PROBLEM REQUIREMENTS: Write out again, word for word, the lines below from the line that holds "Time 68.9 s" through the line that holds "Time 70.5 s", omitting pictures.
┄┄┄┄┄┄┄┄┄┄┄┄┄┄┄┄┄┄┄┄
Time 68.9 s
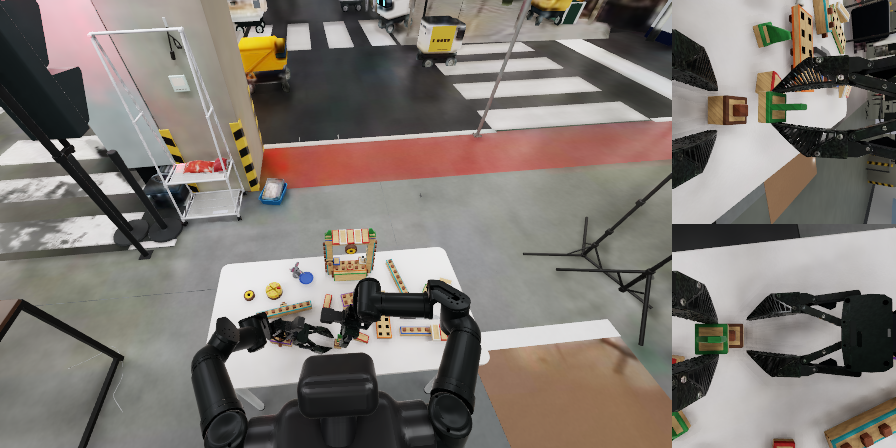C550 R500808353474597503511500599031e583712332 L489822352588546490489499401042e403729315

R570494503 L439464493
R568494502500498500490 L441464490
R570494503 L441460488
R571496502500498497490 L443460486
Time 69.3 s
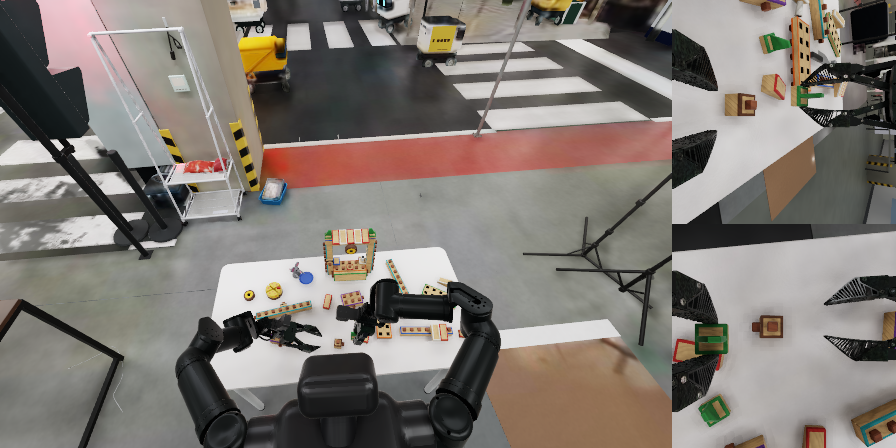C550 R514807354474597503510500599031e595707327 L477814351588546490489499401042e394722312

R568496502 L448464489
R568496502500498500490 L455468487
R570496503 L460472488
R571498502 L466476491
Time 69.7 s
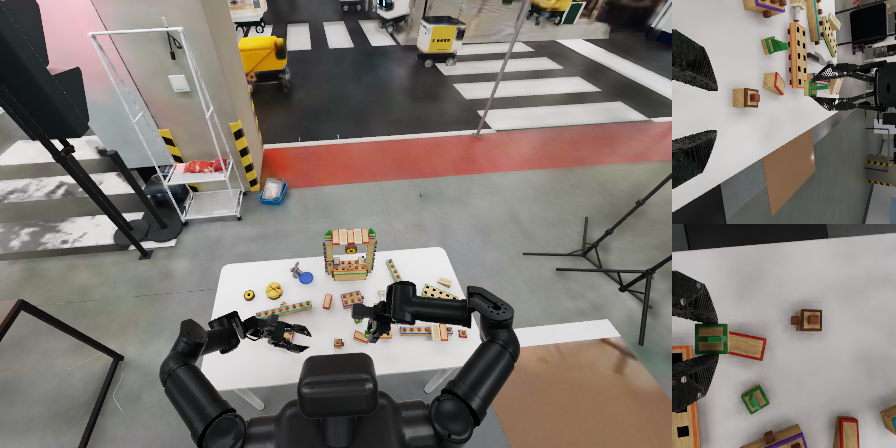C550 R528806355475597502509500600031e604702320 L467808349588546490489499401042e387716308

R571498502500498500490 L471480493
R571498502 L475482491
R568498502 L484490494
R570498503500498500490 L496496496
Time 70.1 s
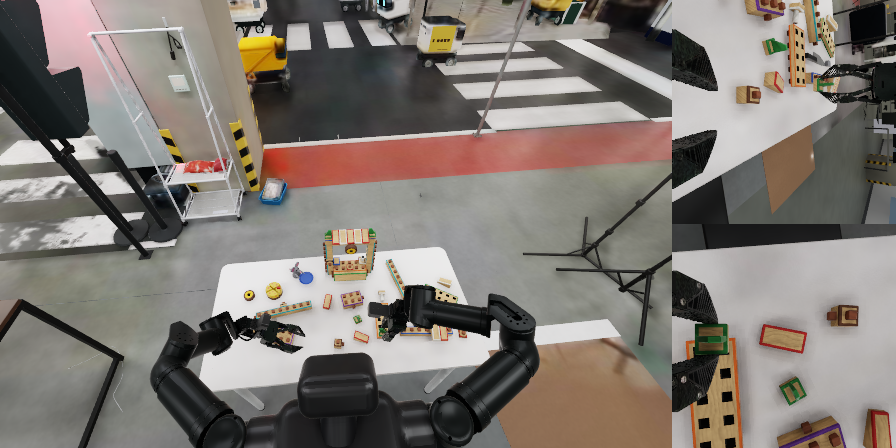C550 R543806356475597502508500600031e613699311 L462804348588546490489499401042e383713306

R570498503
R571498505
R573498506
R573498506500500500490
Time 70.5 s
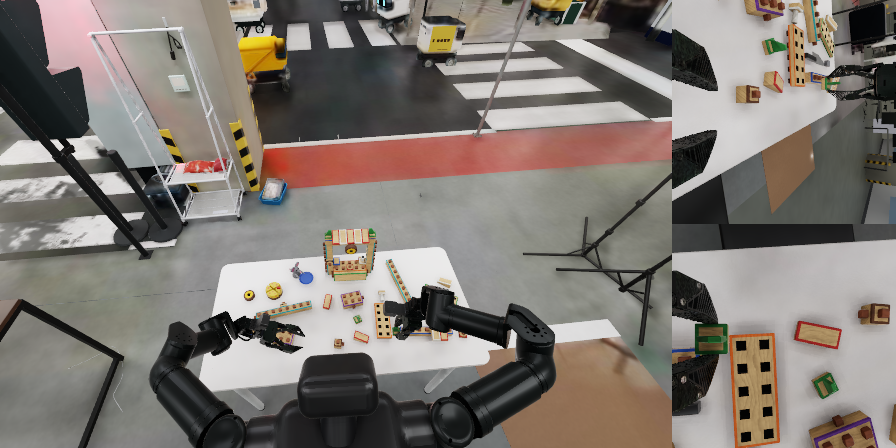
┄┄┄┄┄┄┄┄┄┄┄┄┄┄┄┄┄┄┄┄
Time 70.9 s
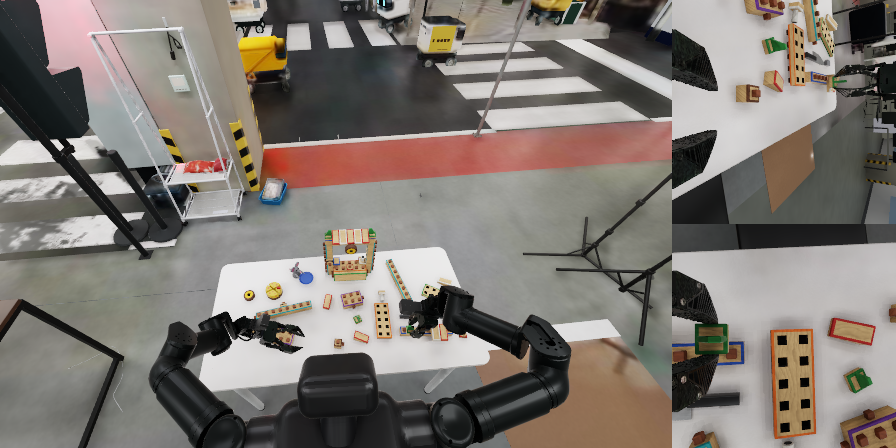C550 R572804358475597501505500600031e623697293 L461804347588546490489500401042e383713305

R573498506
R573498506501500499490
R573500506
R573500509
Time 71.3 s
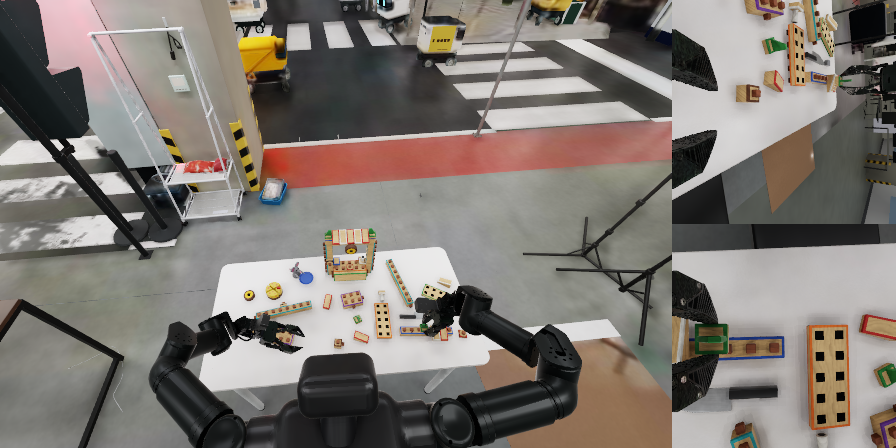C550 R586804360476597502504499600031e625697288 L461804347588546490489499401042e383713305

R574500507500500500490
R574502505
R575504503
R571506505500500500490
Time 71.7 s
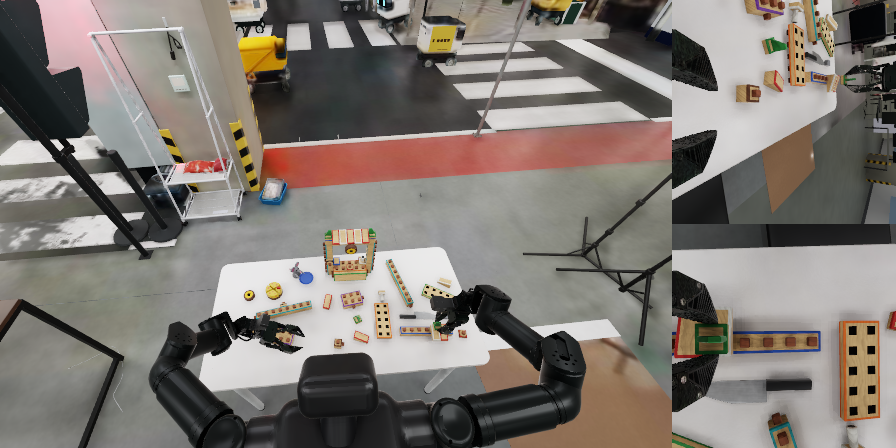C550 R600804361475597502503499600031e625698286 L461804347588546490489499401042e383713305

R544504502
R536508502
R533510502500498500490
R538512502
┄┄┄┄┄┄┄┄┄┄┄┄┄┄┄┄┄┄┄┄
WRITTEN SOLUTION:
Time 68.9 s
C550 R500808353474597503511500599031e583712332 L489822352588546490489499401042e403729315

R570494503 L439464493
R568494502500498500490 L441464490
R570494503 L441460488
R571496502500498497490 L443460486
Time 69.3 s
C550 R514807354474597503510500599031e595707327 L477814351588546490489499401042e394722312

R568496502 L448464489
R568496502500498500490 L455468487
R570496503 L460472488
R571498502 L466476491
Time 69.7 s
C550 R528806355475597502509500600031e604702320 L467808349588546490489499401042e387716308

R571498502500498500490 L471480493
R571498502 L475482491
R568498502 L484490494
R570498503500498500490 L496496496
Time 70.1 s
C550 R543806356475597502508500600031e613699311 L462804348588546490489499401042e383713306

R570498503
R571498505
R573498506
R573498506500500500490
Time 70.5 s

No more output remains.